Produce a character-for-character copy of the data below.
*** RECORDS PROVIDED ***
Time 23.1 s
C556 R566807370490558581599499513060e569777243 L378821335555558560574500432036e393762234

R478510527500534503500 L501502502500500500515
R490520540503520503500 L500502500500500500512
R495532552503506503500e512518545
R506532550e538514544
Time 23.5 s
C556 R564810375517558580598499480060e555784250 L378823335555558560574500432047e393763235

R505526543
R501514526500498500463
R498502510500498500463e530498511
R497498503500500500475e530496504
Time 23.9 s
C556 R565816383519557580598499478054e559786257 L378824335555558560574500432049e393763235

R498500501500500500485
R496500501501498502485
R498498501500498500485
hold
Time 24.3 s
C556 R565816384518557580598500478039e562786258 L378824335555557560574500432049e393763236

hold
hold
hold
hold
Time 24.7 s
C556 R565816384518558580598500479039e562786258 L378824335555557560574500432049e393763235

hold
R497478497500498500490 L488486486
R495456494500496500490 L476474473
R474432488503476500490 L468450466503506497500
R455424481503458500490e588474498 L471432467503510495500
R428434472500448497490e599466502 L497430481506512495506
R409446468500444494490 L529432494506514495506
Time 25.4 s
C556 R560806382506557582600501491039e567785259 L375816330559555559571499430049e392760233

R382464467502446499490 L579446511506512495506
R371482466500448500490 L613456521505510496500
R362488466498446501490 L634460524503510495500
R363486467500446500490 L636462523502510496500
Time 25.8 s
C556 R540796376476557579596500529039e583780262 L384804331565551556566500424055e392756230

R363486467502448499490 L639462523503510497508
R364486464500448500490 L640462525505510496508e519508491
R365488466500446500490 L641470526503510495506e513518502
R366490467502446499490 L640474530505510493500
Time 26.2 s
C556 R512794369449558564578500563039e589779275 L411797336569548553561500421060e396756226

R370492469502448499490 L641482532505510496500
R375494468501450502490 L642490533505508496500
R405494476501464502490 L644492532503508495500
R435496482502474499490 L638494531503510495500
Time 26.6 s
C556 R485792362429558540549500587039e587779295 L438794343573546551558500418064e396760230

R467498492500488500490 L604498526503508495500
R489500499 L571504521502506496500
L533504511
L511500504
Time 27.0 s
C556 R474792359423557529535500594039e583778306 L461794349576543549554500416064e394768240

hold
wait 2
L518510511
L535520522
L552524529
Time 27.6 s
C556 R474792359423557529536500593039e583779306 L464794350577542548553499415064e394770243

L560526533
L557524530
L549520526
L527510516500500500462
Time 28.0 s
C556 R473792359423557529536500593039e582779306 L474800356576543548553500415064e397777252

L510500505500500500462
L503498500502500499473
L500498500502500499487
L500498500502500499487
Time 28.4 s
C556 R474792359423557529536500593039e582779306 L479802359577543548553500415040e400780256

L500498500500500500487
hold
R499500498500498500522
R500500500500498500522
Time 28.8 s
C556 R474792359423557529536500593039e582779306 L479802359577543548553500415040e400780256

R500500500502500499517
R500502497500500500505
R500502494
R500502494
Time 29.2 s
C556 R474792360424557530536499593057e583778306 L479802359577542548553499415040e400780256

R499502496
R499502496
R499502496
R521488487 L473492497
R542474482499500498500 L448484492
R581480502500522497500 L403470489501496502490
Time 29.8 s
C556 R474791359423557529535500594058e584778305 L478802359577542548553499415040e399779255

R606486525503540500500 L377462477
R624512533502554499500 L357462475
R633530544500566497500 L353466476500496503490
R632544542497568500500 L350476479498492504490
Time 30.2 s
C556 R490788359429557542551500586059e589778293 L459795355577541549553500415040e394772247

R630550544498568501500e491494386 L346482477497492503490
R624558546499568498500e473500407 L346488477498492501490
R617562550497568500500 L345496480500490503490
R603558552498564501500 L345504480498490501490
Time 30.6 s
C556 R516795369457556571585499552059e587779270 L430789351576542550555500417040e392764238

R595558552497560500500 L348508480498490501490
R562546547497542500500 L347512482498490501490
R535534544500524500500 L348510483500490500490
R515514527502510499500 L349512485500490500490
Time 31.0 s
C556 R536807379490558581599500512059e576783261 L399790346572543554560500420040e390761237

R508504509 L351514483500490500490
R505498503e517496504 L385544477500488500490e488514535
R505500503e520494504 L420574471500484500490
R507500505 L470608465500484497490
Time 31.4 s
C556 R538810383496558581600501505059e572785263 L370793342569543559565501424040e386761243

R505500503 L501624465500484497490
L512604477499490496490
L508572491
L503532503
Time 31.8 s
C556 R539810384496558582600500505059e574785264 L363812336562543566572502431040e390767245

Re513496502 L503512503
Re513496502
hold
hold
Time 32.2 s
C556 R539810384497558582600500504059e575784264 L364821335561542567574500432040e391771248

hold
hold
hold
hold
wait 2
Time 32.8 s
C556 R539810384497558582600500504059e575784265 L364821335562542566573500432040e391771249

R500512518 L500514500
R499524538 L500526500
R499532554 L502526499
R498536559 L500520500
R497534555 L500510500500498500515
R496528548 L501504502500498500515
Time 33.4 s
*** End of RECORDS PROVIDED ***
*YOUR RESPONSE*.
Time 23.1 s
C556 R566807370490558581599499513060e569777243 L378821335555558560574500432036e393762234

R478510527500534503500 L501502502500500500515
R490520540503520503500 L500502500500500500512
R495532552503506503500e512518545
R506532550e538514544
Time 23.5 s
C556 R564810375517558580598499480060e555784250 L378823335555558560574500432047e393763235

R505526543
R501514526500498500463
R498502510500498500463e530498511
R497498503500500500475e530496504
Time 23.9 s
C556 R565816383519557580598499478054e559786257 L378824335555558560574500432049e393763235

R498500501500500500485
R496500501501498502485
R498498501500498500485
hold
Time 24.3 s
C556 R565816384518557580598500478039e562786258 L378824335555557560574500432049e393763236

hold
hold
hold
hold
Time 24.7 s
C556 R565816384518558580598500479039e562786258 L378824335555557560574500432049e393763235

hold
R497478497500498500490 L488486486
R495456494500496500490 L476474473
R474432488503476500490 L468450466503506497500
R455424481503458500490e588474498 L471432467503510495500
R428434472500448497490e599466502 L497430481506512495506
R409446468500444494490 L529432494506514495506
Time 25.4 s
C556 R560806382506557582600501491039e567785259 L375816330559555559571499430049e392760233

R382464467502446499490 L579446511506512495506
R371482466500448500490 L613456521505510496500
R362488466498446501490 L634460524503510495500
R363486467500446500490 L636462523502510496500
Time 25.8 s
C556 R540796376476557579596500529039e583780262 L384804331565551556566500424055e392756230

R363486467502448499490 L639462523503510497508
R364486464500448500490 L640462525505510496508e519508491
R365488466500446500490 L641470526503510495506e513518502
R366490467502446499490 L640474530505510493500
Time 26.2 s
C556 R512794369449558564578500563039e589779275 L411797336569548553561500421060e396756226

R370492469502448499490 L641482532505510496500
R375494468501450502490 L642490533505508496500
R405494476501464502490 L644492532503508495500
R435496482502474499490 L638494531503510495500
Time 26.6 s
C556 R485792362429558540549500587039e587779295 L438794343573546551558500418064e396760230

R467498492500488500490 L604498526503508495500
R489500499 L571504521502506496500
L533504511
L511500504
Time 27.0 s
C556 R474792359423557529535500594039e583778306 L461794349576543549554500416064e394768240

hold
wait 2
L518510511
L535520522
L552524529
Time 27.6 s
C556 R474792359423557529536500593039e583779306 L464794350577542548553499415064e394770243

L560526533
L557524530
L549520526
L527510516500500500462
Time 28.0 s
C556 R473792359423557529536500593039e582779306 L474800356576543548553500415064e397777252

L510500505500500500462
L503498500502500499473
L500498500502500499487
L500498500502500499487
Time 28.4 s
C556 R474792359423557529536500593039e582779306 L479802359577543548553500415040e400780256

L500498500500500500487
hold
R499500498500498500522
R500500500500498500522
Time 28.8 s
C556 R474792359423557529536500593039e582779306 L479802359577543548553500415040e400780256

R500500500502500499517
R500502497500500500505
R500502494
R500502494
Time 29.2 s
C556 R474792360424557530536499593057e583778306 L479802359577542548553499415040e400780256

R499502496
R499502496
R499502496
R521488487 L473492497
R542474482499500498500 L448484492
R581480502500522497500 L403470489501496502490
Time 29.8 s
C556 R474791359423557529535500594058e584778305 L478802359577542548553499415040e399779255

R606486525503540500500 L377462477
R624512533502554499500 L357462475
R633530544500566497500 L353466476500496503490
R632544542497568500500 L350476479498492504490
Time 30.2 s
C556 R490788359429557542551500586059e589778293 L459795355577541549553500415040e394772247

R630550544498568501500e491494386 L346482477497492503490
R624558546499568498500e473500407 L346488477498492501490
R617562550497568500500 L345496480500490503490
R603558552498564501500 L345504480498490501490
Time 30.6 s
C556 R516795369457556571585499552059e587779270 L430789351576542550555500417040e392764238

R595558552497560500500 L348508480498490501490
R562546547497542500500 L347512482498490501490
R535534544500524500500 L348510483500490500490
R515514527502510499500 L349512485500490500490
Time 31.0 s
C556 R536807379490558581599500512059e576783261 L399790346572543554560500420040e390761237

R508504509 L351514483500490500490
R505498503e517496504 L385544477500488500490e488514535
R505500503e520494504 L420574471500484500490
R507500505 L470608465500484497490
Time 31.4 s
C556 R538810383496558581600501505059e572785263 L370793342569543559565501424040e386761243

R505500503 L501624465500484497490
L512604477499490496490
L508572491
L503532503
Time 31.8 s
C556 R539810384496558582600500505059e574785264 L363812336562543566572502431040e390767245

Re513496502 L503512503
Re513496502
hold
hold
Time 32.2 s
C556 R539810384497558582600500504059e575784264 L364821335561542567574500432040e391771248

hold
hold
hold
hold
wait 2
Time 32.8 s
C556 R539810384497558582600500504059e575784265 L364821335562542566573500432040e391771249

R500512518 L500514500
R499524538 L500526500
R499532554 L502526499
R498536559 L500520500
R497534555 L500510500500498500515
R496528548 L501504502500498500515
Time 33.4 s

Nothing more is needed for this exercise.